The hardline al Qaida offshoot Islamic State has destroyed several Sufi Muslim shrines and tombs in the eastern Syrian province of Deir al-Zor, a monitoring group said on Saturday.
The Sunni Muslim group, which enforces a strict interpretation of Islamic law in territories under its control in Iraq and Syria, has destroyed dozens of shrines, tombs and Shi'ite Muslim mosques.
Sites affiliated with the Sufi sect, a mystical school of Islam opposed by puritanical Salafists from which Islamic State draws its members, have been among the group's main targets.
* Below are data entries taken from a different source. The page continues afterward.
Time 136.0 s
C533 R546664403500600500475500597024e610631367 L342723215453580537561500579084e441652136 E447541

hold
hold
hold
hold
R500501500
The Britain-based Syrian Observatory for Human Rights said the latest destruction included two shrines and two tombs devoted to Sufi sheikhs, all in Deir al-Zor province, which is almost entirely controlled by Islamic State militants.
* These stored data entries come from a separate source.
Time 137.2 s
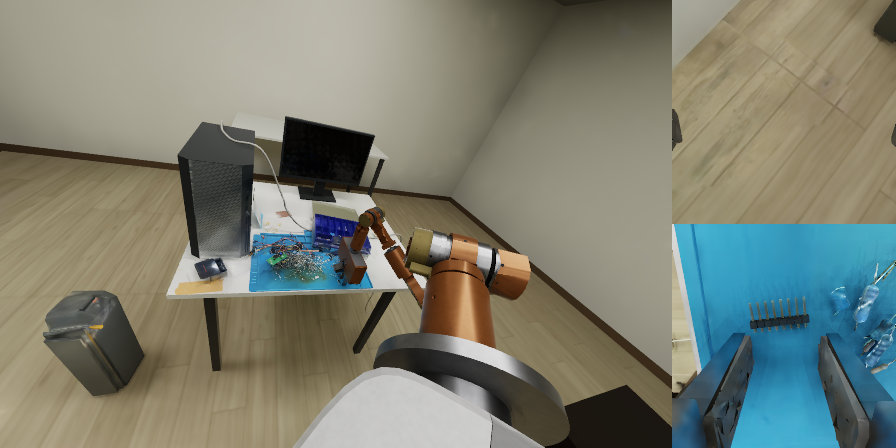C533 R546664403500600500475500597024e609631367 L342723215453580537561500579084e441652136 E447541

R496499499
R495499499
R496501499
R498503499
The Observatory, which monitors Syria's conflict through a network of sources in the country, also said at least eight Islamic State fighters were killed and more than 40 wounded in Syrian government air strikes targeting a training camp west of Deir al-Zor city.
The United States has been carrying out air strikes against Islamic State in neighboring Iraq and U.S. President Barack Obama this week raised the prospect of also striking the group in Syria.
In March, Islamic State militants bombed the mosque of Ammar bin Yassir and Oweis al-Qarni, once a destination for Shi'ite pilgrims from Iran, Lebanon and Iraq in the eastern city of Raqqa, which is under the group's control.
They have also destroyed sites in the Iraqi city of Mosul, including statues of cultural icons and the tomb of a medieval philosopher.